Lucía vivía con su hija en una buena zona de New York, como yo, en un apartamento estudio con balcón. Una noche regresó tarde del trabajo y, al llegar a su edificio, trató de tomar el ascensor, pero nunca llegó. Así que decidió subir los diez pisos por las escaleras. Había una ventana en cada uno de los descansos, pero no había luz. Entre el quinto y sexto piso, alguien la haló por su abrigo, y Lucía vio el destello de la hoja de un cuchillo. Sabía que si perdía el control y gritaba, iba a morir; también sabía que iba a grabarse los ojos detrás del pasamontañas por el resto de su vida.


Lucía escapó con vida, pero no sin heridas, luego de correr cuatro pisos arriba. Me lo contó casualmente, restándole importancia, y evitando detalles, mientras alimentaba a su hija en la cocina.


—Me recuperé —dijo evadiendo mi mirada.


Pronunciaba las palabras despacio, arrastrando la última sílaba, y apretaba a su hija con fuerza, como si se aferrara a su rol de madre para no tener que pensar en sus otras opciones. Una vez que cambiábamos de tema, su cuerpo parecía relajarse, volvía a sonreír con soltura y ponía a la niña en su silla.


Tenía periodos de tristeza extensa que se traducían en omisiones intencionales contra su hija. Varias veces llegué de visita y encontré a la niña llorando, sucia y sin comida. La mayoría de las veces, Lucía no sabía por cuántos días había estado sin comer. La chiquilla me apretaba los dedos y me miraba con terror, su rostro se veía aún más pequeño e indefenso. A estos periodos les seguían lapsos prolongados de culpa y castigo.

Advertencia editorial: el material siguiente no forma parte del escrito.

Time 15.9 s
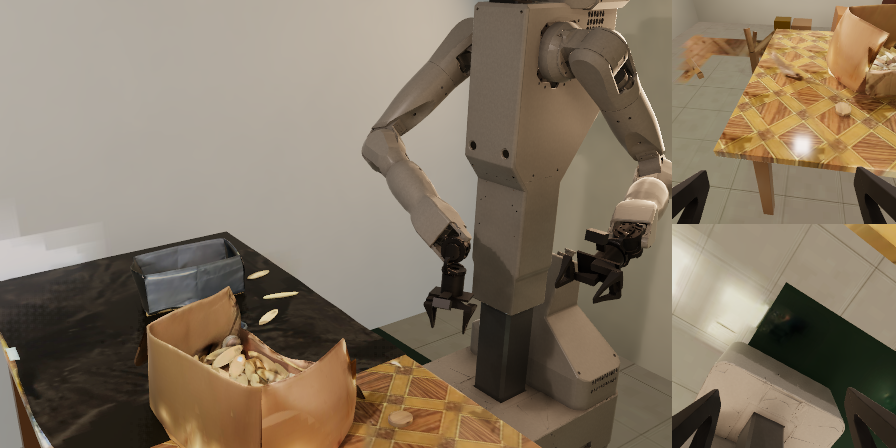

Hace unos días me entregó la planta que compró el día que nos conocimos.


–Cuídala —me dijo.


Se había pintado las uñas de rojo y ahora las clavaba en mi piel mientras me abrazaba. Murmuró en mi oído que ella y su hija se irían de viaje. Yo no dije nada, solo la abracé de vuelta y le entregué una bolsa de naranjas para el camino. Pero ahora vienen la tristeza y la revelación, siempre llegan después de que se ha dado una respuesta. Era bueno saber sin realmente saber, creer que a la euforia siempre le seguiría el miedo, y nada más. Ya sé lo que noté la primera vez que la vi agarrada a sí misma, ¿cuántas otras flores pisaré pretendiendo no haberlas visto?



* * *


Isabel C. Roby es venezolana, abogada, poeta, narradora, vive en Washington y ama la astrología casi tanto como a los gatos.


Este relato forma parte de uno de los ejercicios de las sesiones intermedias del Gimnasio Narrativo, revisado y editado para esta revista virtual.


Abril-junio 2020. Segunda edición.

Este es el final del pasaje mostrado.